Moreover, you can see very few patients (only 21) are classified as having a heart attack after the first node based on their cholesterol level, and of those, only 12 / 21 (57%) were really having heart attacks. In contrast, for the tree created by FFTrees
, a full 72 patients are classified after the first node based on their value of thal
, and of these, 75% were truly having heart attacks.
We can use trees to predict classes (and their probabilities) for new datasets, and create trees that minimise different classification error costs (for example, when the cost of a miss is much higher than the cost of a false alarm).
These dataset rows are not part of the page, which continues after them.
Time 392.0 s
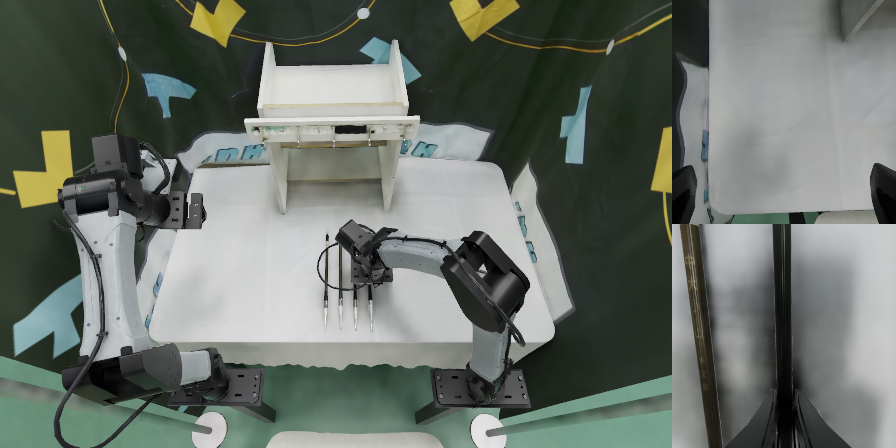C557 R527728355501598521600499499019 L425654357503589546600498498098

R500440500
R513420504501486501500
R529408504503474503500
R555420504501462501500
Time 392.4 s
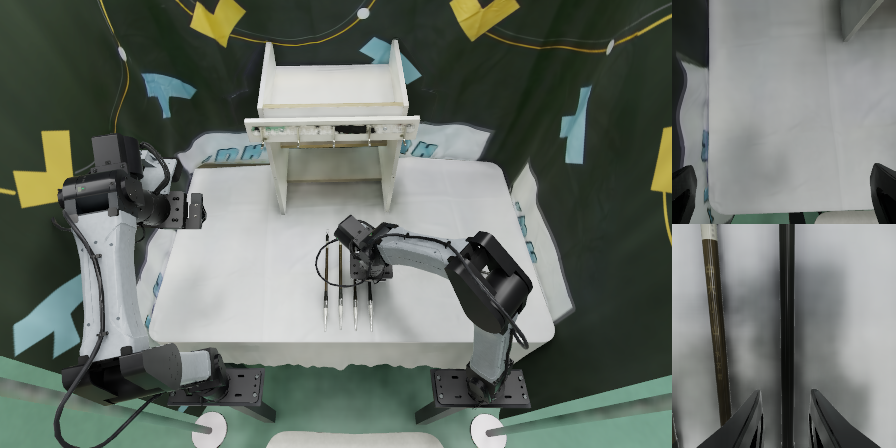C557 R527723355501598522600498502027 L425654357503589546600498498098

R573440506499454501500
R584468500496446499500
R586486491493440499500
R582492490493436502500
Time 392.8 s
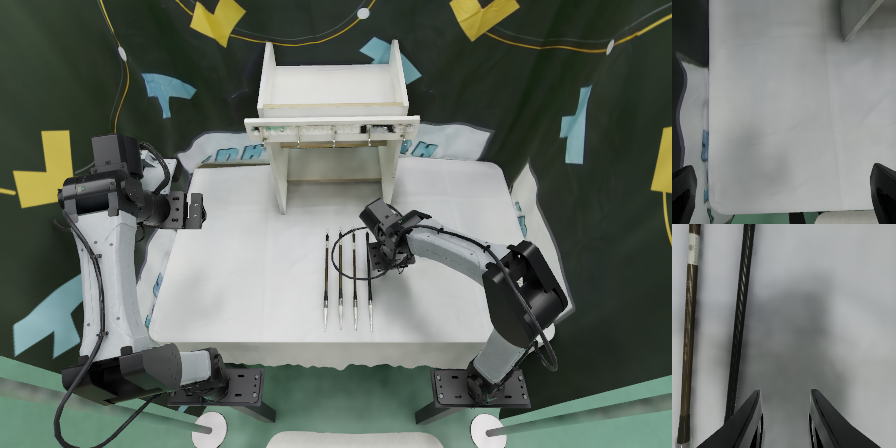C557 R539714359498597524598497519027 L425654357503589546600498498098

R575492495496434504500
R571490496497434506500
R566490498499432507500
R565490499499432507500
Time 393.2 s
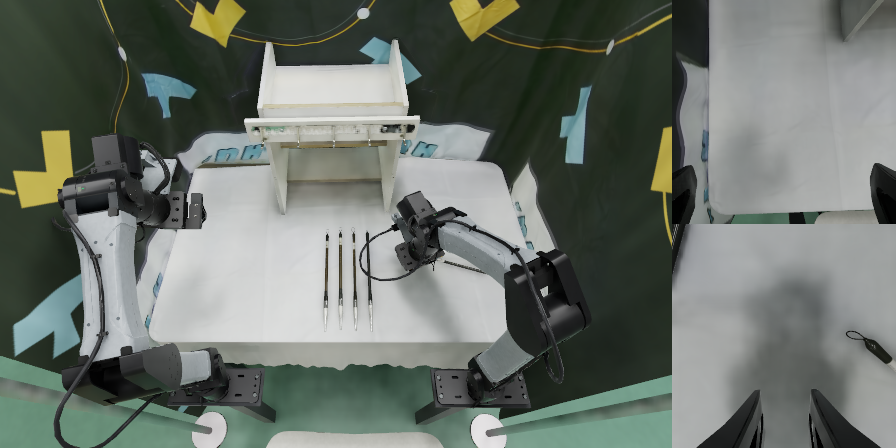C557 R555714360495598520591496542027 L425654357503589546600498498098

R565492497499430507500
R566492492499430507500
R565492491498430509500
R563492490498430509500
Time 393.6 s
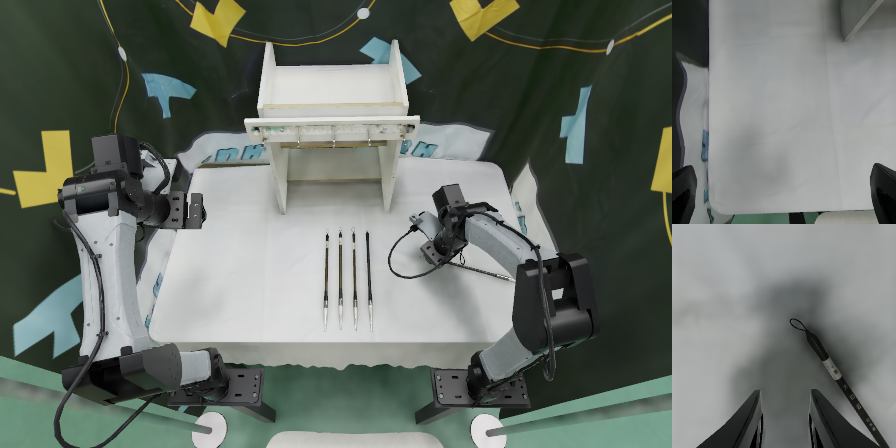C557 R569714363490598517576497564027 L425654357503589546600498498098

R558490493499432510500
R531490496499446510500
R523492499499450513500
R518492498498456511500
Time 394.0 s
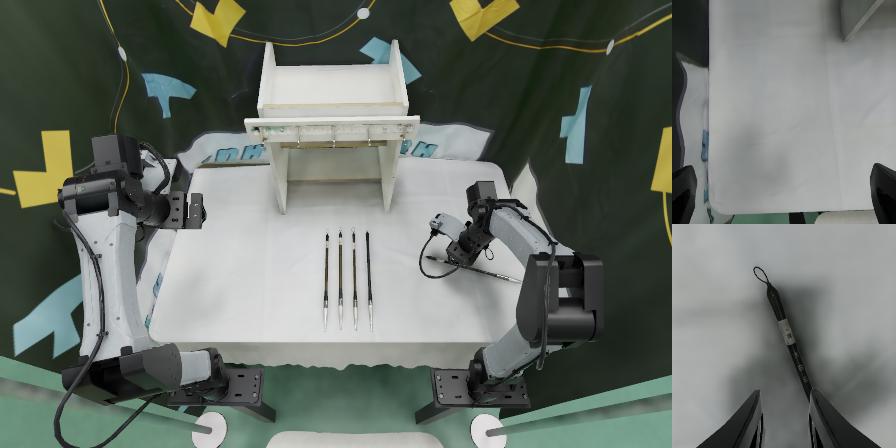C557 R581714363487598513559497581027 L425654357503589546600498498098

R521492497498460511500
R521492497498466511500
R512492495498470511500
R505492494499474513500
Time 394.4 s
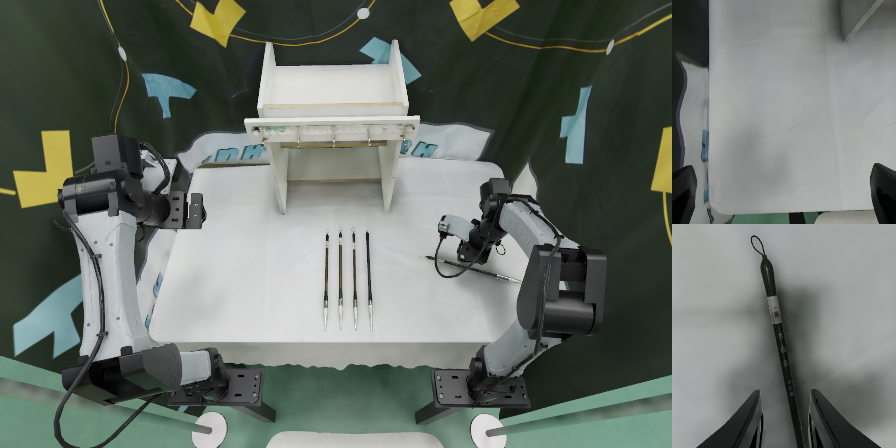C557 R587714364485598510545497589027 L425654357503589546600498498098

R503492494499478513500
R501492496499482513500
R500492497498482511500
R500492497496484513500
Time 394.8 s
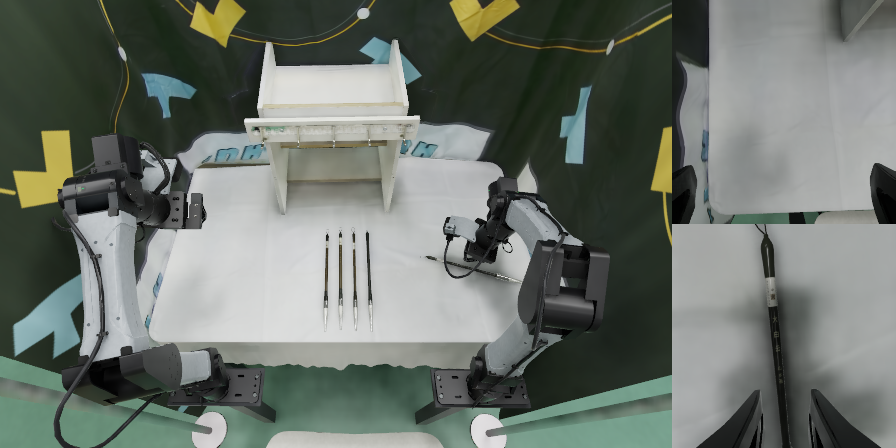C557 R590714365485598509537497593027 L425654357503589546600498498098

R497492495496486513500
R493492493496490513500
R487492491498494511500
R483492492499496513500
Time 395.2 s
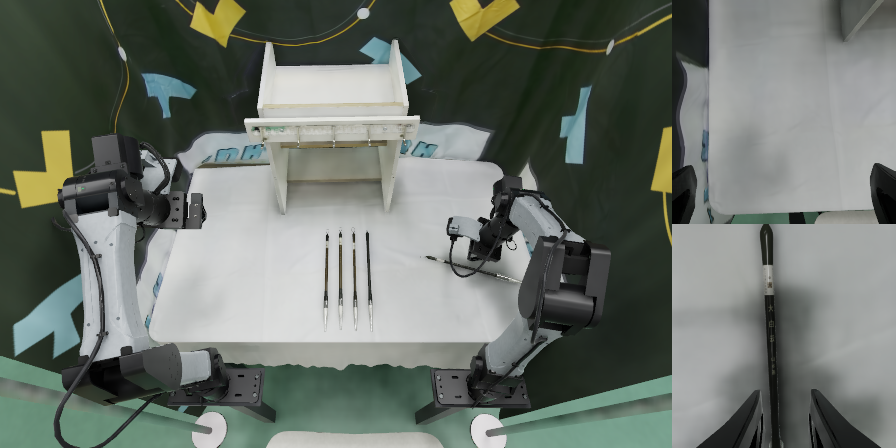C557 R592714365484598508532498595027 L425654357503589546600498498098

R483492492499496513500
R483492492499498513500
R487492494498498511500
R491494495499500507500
Check out the package vignette by running FFTrees.guide()
.
FFTrees.guide()
Fast-and-frugal decision trees are great options when you need a simple, transparent decision algorithm that can easily be communicated and applied, either by a person or a computer.
Although fast-and-frugal trees are great for medical decisions (Green & Mehr, 1997), they can be created from any dataset with a binary criterion, from predicting whether or not a bank will fail (Neth et al., 2014), to predicting a judge’s bailing decisions (Dhami & Ayton, 2001).